Those countries that are less developed than the industrialized free-market countries of the West and the industrialized former communist countries. Countries of the developing world are the poorest, as measured by their income per head of population, and are concentrated in Asia, Africa, and Latin America. The early 1970s saw the beginnings of attempts by countries in the developing world to act together in confronting the powerful industrialized countries over such matters as the level of prices of primary products, with the nations regarding themselves as a group that had been exploited in the past by the developed nations and that had a right to catch up with them. Countries that adopted a position of political neutrality towards the major powers, whether poor or wealthy, are known as non-aligned movement.

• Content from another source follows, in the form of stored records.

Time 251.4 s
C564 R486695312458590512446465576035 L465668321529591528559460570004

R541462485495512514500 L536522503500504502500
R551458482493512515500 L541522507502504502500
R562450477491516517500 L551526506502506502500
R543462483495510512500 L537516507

Many development studies refer to developing countries as ‘the South’, and to developed and industrialized nations as ‘the North’, because most developing nations are in the southern hemisphere and most industrialized nations are in the northern hemisphere. Developing countries are themselves divided into low income, or least-developed countries (LDCs), such as Angola, Sudan, Bangladesh, and Myanmar; middle-income countries, such as Nigeria, Indonesia, and Bolivia; and upper-middle-income countries, such as Brazil, Algeria, and Malaysia. The developing world has 75% of the world's population but consumes only 20% of its resources. In 1990 the average income per head of population in the northern hemisphere was $12,500, 18 times higher than that in the southern hemisphere, and developing countries accounted for 10% of world exports of manufactured goods. In the 1990s the developing world increased its global share of merchandise exports by 17%, most of the share being in office and electronic equipment, particularly from Mexico, China, and East Asia. However, the exports of the majority of least-developed countries were still confined to primary commodities (cash crops and unprocessed minerals), and growth here remained slow and unpredictable over the period, declining in some years. More than a third of low-income countries saw exports decline in 2000. At the beginning of the 21st century, 1.2 billion people were still existing on less than $1 a day, with another 1.6 billion living on less than $2 a day.

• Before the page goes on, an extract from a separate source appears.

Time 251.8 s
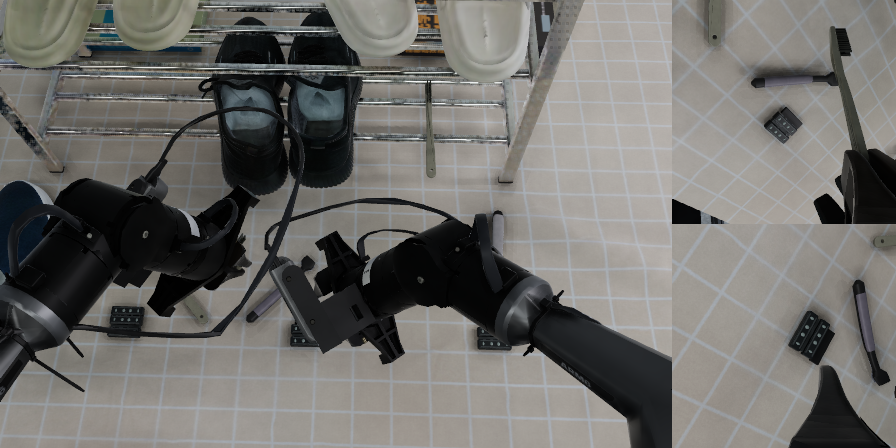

Problems of the developing world

Despite enormous differences in history, geography, social structure, and culture, countries of the developing world have the following characteristics in common: their modern industrial sectors are relatively undeveloped; they are mainly producers of primary commodities, which are affected by adverse weather conditions; their primary commodities are produced for Western industrialized countries, and are subject to fluctuations in supply and demand; and their populations are poor and chiefly engaged in agriculture. Other problems associated with developing countries include high population growth and mortality rates; poor educational and health facilities; high levels of underemployment and, in some cases, political instability. Countries of the developing world, led by the Arab oil-exporting countries, account for over 75% of all arms imports.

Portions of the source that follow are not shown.